The article notes that the difference between a manageable issue and a recurring exposure is often the presence of a process. When a vendor has an identifiable response path and is willing to engage on remediation, security becomes an operational discipline instead of an afterthought. The article cites research and disclosure work involving products such as Traeger and YoLink as examples of how process and responsiveness can change the risk equation.

It also mentions vendors including Wyze, Google, Garmin, and Owlet as examples of companies that publicly document trust and security resources. The larger takeaway is not that every product is secure by default, but that buyers should prefer vendors that are willing to make their security posture visible and supportable over time.

The six controls that reduce exposure

After setting up the problem, the article gives a practical checklist that starts with the basics. The first step is to run updates immediately after installation, because many devices ship with outdated firmware that already contains known vulnerabilities. The second is to change any default settings or credentials so the device is not relying on values that may be shared across thousands of deployments.

The article then recommends placing smart devices on a guest or secondary wireless network. That simple separation helps limit lateral movement if one device is compromised, which is useful in both home and office environments. It also advises turning off unnecessary features such as remote access, voice control, or sharing options that the organization does not intend to use.
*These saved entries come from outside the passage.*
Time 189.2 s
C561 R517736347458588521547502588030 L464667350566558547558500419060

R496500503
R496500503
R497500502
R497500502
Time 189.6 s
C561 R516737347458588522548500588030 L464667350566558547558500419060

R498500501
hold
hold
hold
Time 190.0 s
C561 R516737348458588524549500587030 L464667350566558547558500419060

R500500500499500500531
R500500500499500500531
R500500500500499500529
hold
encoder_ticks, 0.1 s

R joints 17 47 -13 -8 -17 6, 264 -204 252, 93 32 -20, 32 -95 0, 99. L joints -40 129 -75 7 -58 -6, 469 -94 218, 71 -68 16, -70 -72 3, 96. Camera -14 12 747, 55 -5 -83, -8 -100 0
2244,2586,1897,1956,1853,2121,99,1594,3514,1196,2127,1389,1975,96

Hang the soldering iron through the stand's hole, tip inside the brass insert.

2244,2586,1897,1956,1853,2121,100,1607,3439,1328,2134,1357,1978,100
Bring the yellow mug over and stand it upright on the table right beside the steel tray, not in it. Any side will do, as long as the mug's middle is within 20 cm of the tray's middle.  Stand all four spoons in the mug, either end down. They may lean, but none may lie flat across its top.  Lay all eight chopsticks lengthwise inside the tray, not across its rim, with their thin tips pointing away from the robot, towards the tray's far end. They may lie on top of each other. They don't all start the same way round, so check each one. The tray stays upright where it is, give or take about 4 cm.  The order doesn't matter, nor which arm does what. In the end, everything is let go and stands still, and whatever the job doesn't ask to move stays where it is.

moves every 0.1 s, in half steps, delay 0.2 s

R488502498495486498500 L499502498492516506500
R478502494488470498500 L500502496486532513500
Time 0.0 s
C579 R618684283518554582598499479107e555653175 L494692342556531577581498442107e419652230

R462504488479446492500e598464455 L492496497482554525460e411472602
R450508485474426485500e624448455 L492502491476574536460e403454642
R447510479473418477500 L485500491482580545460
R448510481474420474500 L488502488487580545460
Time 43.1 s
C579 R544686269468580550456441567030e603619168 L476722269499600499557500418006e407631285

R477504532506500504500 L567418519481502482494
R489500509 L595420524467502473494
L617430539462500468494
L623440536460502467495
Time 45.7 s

Another important control is disabling automatic port-forwarding features on routers, including UPnP, NAT-PMP, and PCP when they are not needed. Lincoln’s point is that convenience features can quietly expose a device to the internet without a deliberate review. The final step is to reset devices before disposal or resale so they do not remain linked to personal or business accounts.

  • Update firmware immediately after installation.
  • Change default passwords and device settings.
  • Place IoT devices on a guest or segmented network.
  • Disable features the organization does not use.
  • Turn off automatic port-forwarding features unless they are intentionally required.
  • Reset devices before disposal, transfer, or resale.

What this means for connected operations

For Paw Partners customers and similar connected-device programs, the operational lesson is clear: security controls work best when they are paired with telemetry, monitoring platforms, and health alerts. A device that reports firmware status, connectivity changes, battery conditions, or unusual behavior can be maintained before it becomes a support ticket or a field failure.

That is where connected workflows matter. Electronic prototyping, IoT integration, dashboards, and automated alerts help teams see whether devices are healthy, whether updates were applied, and whether a device needs intervention before downtime spreads. In practice, this creates a more reliable field operation because maintenance becomes proactive instead of reactive.

The article’s broader message is that IoT risk is persistent, not seasonal. Organizations that treat connected devices as living assets, with defined ownership, patching, segmentation, and end-of-life procedures, are better positioned to reduce outages and keep support costs predictable. The article closes by making the case that manufacturers and buyers alike should treat device safety as an ongoing responsibility.

Source: SC Media original article.

Why this matters

Real-world events often expose gaps in visibility, coordination, and system response.

The practical takeaway is that IoT security improves when vendors, operators, and field teams treat connected devices as managed assets with telemetry, update discipline, and clear lifecycle controls. That approach reduces exposure and supports steadier operations.